Le gouvernement fidjien, en collaboration avec l’organisation à but non lucratif The World Mosquito Program (WMP), est engagé depuis 2017 dans un partenariat novateur impliquant étroitement les communautés locales pour les protéger contre les maladies transmises par les moustiques.
La bactérie naturelle Wolbachia est introduite dans des moustiques élevés en laboratoire, devenant ainsi une alliée précieuse dans la lutte contre les maladies transmises par ces insectes. Les moustiques infectés se reproduisent ensuite sur le terrain dans les populations locales et transmettent la bactérie aux générations de moustiques suivantes.
Bien que ces moustiques continuent de piquer, la présence de Wolbachia réduit leur capacité à être porteur de la dengue, du Zika, du chikungunya et de la fièvre jaune. Cela diminue ainsi le risque de propagation de ces maladies aux humains.
L’engagement communautaire, un élément clé
Les experts consultés sont unanimes : l’engagement communautaire et l'éducation des communautés locales sont essentiels pour renforcer la santé publique, notamment dans la lutte contre les maladies transmises par les moustiques.
« À Fidji, le pays a vraiment réussi son objectif de réduction parce qu'un grand nombre de communautés y ont participé », explique Katie Anders, épidémiologiste et chercheuse en santé publique pour le WMP.
Mme Anders témoigne que le WMP a toujours mis l'éducation et la collaboration avec les habitants et les habitantes au premier plan, instaurant ainsi un climat de confiance et de partenariat. Elle souligne que le principe directeur du WMP est de ne jamais libérer des moustiques là où la communauté ne veut pas de cette technologie.
Dip Chand, ancien inspecteur en chef de l'unité de santé environnementale du gouvernement fidjien, mentionne l'importance de l'implication des chefs de tribus locales et des organisations religieuses dans la planification des activités de sensibilisation sur la santé publique. Il parle de leur processus comme une « campagne intensive et massive d’éducation ».
Il exprime toutefois des inquiétudes quant à l'avenir du projet, en raison des défis posés par la pandémie : « Nous avions prévu introduire Wolbachia dans l'ensemble des îles Fidji. Cependant, la COVID-19 a été un désastre pour nous et nous n'avons pas pu mettre en œuvre ce projet dans les autres régions de Fidji ». Le projet cible actuellement trois régions à Fidji ; Suva, Lautoka et Nadi.
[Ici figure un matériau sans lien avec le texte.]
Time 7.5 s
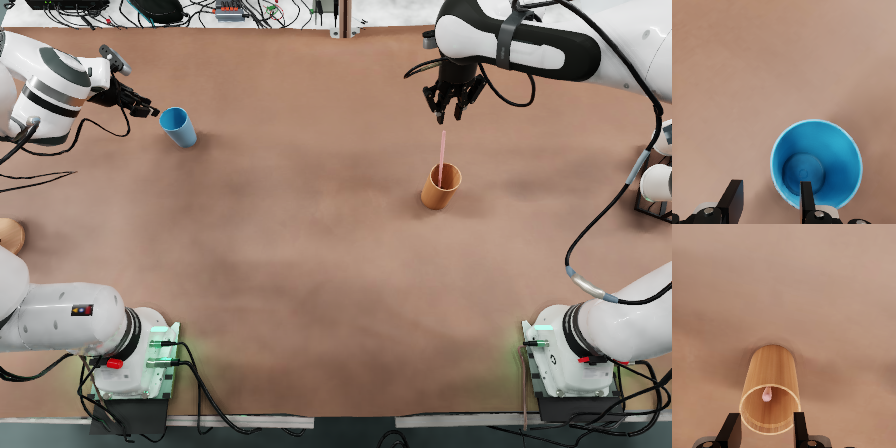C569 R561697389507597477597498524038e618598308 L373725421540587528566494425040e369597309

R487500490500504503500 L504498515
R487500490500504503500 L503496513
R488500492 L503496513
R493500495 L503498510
Naviguer dans la complexité
L’un des pionniers de ce processus, Ary Hoffmann, un entomologiste et généticien renommé pour ses travaux sur Wolbachia, a décidé de quitter le WMP.
Sa décision découle de son désir de résoudre les défis scientifiques liés au processus, plutôt que de s'engager dans des aspects politiques. Il se concentre sur la recherche de solutions aux problèmes rencontrés lors de l'élevage des moustiques en laboratoire. « Il est crucial que les moustiques relâchés possèdent le même niveau de résistance aux pesticides que leurs homologues naturels, sinon ils risquent de succomber lors des pulvérisations », explique-t-il.
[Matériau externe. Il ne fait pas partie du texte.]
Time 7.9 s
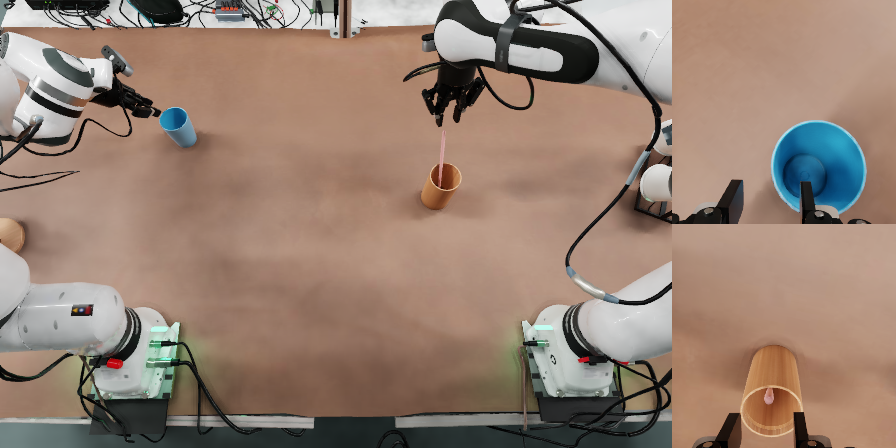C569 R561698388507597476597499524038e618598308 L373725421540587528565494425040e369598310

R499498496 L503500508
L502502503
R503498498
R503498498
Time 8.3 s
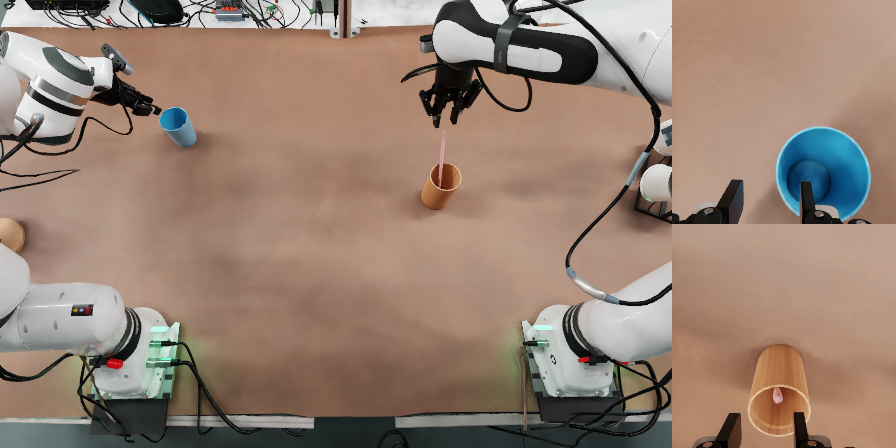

M. Hoffman insiste sur l'importance de travailler en étroite collaboration avec les acteurs locaux, car ils sont les mieux placés pour comprendre et répondre aux besoins spécifiques de leur communauté.
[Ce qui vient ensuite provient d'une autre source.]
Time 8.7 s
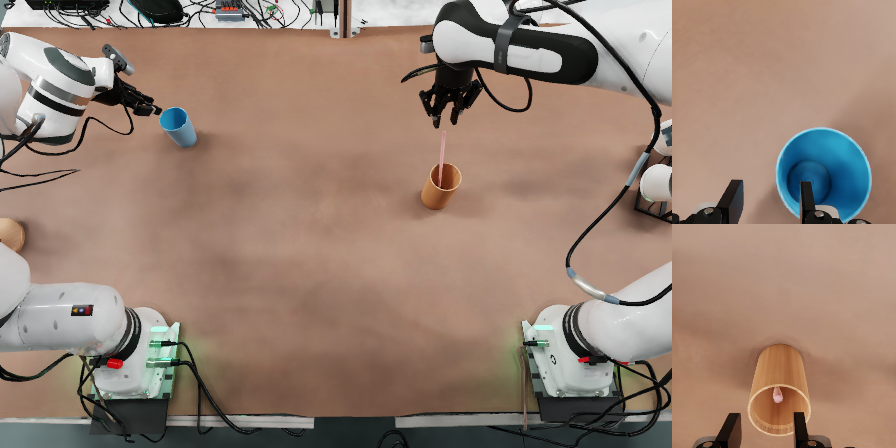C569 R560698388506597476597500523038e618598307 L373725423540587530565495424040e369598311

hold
La dengue, une maladie vectorielle transmise par les moustiques, atteint un pic inquiétant avec près de cinq millions de cas et plus de 5000 décès dans plus de 80 pays, selon l'Organisation mondiale de la Santé. La méthode Wolbachia, qui favorise la cohabitation plutôt que l’éradication des populations de moustiques, offre une option plus durable, écologique et économique, selon les spécialistes consultés. Les recherches pour combattre la dengue à long terme semblent prometteuses, offrant une alternative aux pesticides nocifs et temporaires, en particulier à la lumière des défis climatiques croissants.